AIOU Solved Assignment Code 4687 Spring 2024

Discuss in detail the basic premises of symbolic interactionism.

Symbolic interactionism is a sociological perspective on self and society based on the ideas of George H. Mead (1934), Charles H. Cooley (1902), W. I. Thomas (1931), and other pragmatists associated, primarily, with the University of Chicago in the early twentieth century. The central theme of symbolic interactionism is that human life is lived in the symbolic domain. Symbols are culturally derived social objects having shared meanings that are created and maintained in social interaction. Through language and communication, symbols provide the means by which reality is constructed. Reality is primarily a social product, and all that is humanly consequential—self, mind, society, culture—emerges from and is dependent on symbolic interactions for its existence. Even the physical environment is relevant to human conduct mainly as it is interpreted through symbolic systems.
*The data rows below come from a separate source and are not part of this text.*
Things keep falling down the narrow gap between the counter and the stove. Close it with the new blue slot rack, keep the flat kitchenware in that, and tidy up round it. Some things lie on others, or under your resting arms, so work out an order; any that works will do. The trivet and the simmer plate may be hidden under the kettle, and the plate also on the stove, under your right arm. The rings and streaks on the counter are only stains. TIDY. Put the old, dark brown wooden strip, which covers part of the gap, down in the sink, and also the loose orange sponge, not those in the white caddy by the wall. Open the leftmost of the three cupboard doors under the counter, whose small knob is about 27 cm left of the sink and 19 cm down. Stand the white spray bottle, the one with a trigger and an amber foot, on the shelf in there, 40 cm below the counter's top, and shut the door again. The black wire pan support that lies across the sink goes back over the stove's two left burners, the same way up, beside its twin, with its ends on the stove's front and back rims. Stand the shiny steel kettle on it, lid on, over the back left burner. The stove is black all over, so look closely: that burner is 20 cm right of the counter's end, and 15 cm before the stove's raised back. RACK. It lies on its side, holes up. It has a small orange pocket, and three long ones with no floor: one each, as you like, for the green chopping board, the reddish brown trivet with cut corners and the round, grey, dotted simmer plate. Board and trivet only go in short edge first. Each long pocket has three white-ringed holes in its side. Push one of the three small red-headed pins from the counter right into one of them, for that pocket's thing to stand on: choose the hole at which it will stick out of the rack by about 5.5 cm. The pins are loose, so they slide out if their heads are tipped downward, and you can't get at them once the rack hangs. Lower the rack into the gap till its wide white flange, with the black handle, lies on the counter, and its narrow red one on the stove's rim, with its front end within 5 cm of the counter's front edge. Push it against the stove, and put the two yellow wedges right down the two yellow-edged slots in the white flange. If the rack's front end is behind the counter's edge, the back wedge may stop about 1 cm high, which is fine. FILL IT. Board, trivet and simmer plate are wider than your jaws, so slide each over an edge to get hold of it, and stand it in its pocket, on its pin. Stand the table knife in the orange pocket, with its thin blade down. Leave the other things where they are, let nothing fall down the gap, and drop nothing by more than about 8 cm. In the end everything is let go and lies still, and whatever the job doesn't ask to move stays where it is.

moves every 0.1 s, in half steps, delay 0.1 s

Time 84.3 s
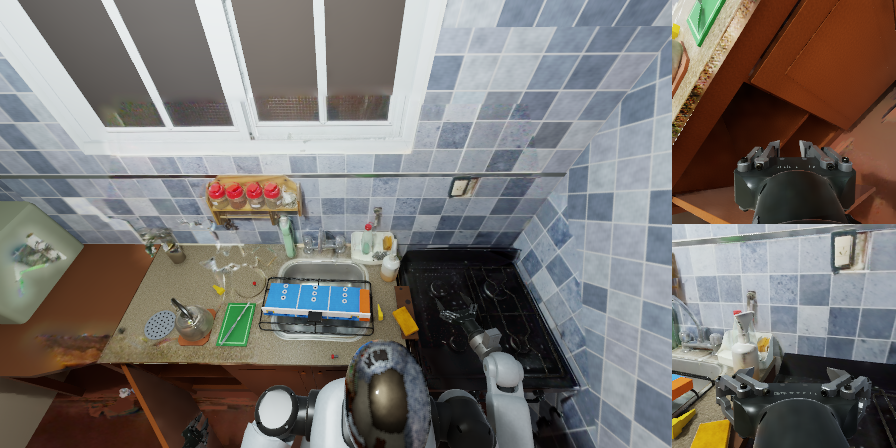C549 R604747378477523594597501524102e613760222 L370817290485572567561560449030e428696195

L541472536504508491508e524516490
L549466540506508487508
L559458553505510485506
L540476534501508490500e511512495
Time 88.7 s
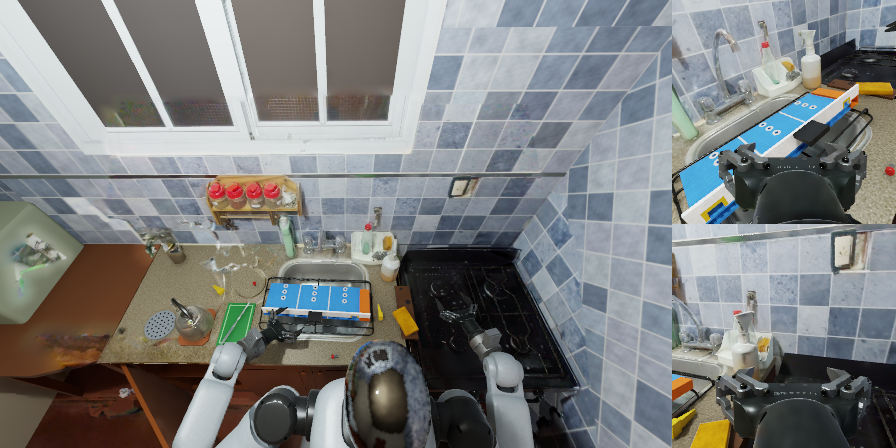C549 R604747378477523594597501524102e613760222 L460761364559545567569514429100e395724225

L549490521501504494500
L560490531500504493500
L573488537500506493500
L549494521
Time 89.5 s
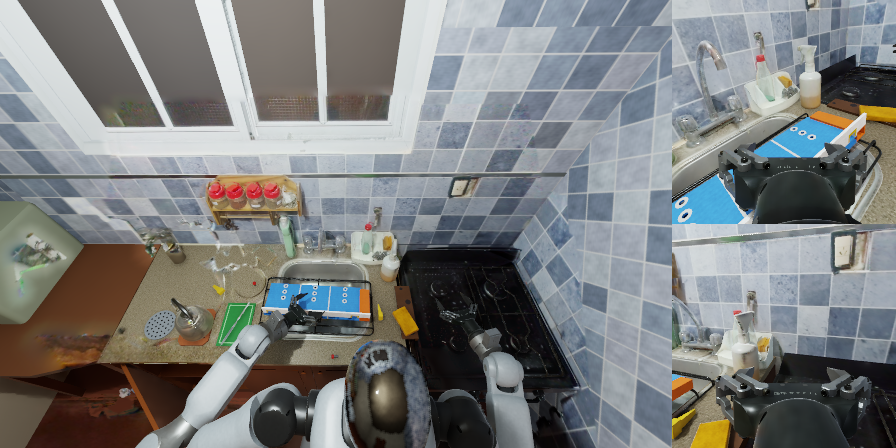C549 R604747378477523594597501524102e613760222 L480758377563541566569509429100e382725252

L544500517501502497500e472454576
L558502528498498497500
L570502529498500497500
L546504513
The label symbolic interactionism was coined by Herbert Blumer (1969), one of Mead’s students. Blumer, who did much to shape this perspective, specified its three basic premises: (1) Humans act toward things on the basis of the meanings that things have for them; (2) the meanings of things derive from social interaction; and (3) these meanings are dependent on, and modified by, an interpretive process of the people who interact with one another. The focus here is on meaning, which is defined in terms of action and its consequences (reflecting the influence of pragmatism). The meaning of a thing resides in the action that it elicits. For example, the meaning of “grass” is food to a cow, shelter to a fox, and the like. In the case of symbols, meanings also depend on a degree of consensual responses between two or more people. The meaning of the word husband, for example, depends on the consensual responses of those who use it. If most of those who use it agree, the meaning of a symbol is clear; if consensus is low, the meaning is ambiguous, and communication is problematic. Within a culture, a general consensus prevails on the meanings associated with various words or symbols. However, in practice, the meanings of things are highly variable and depend on processes of interpretation and negotiation of the interactants.

The interpretive process entails what Blumer refers to as role-taking, the cognitive ability to take the perspective of another. It is a critical process in communication because it enables actors to interpret one another’s responses, thereby bringing about greater consensus on the meanings of the symbols used. The determination of meanings also depends on negotiation—that is, on mutual adjustments and accommodations of those who are interacting. In short, meaning is emergent, problematic, and dependent on processes of role-taking and negotiation. Most concepts of symbolic interactionism are related to the concept of meaning.

The importance of meanings is reflected in Thomas’s (1931) famous dictum: If situations are defined as real, they are real in their consequences. The definition of the situation emphasizes that people act in situations on the basis of how they are defined. Definitions, even when at variance with “objective” reality, have real consequences for people’s actions and events.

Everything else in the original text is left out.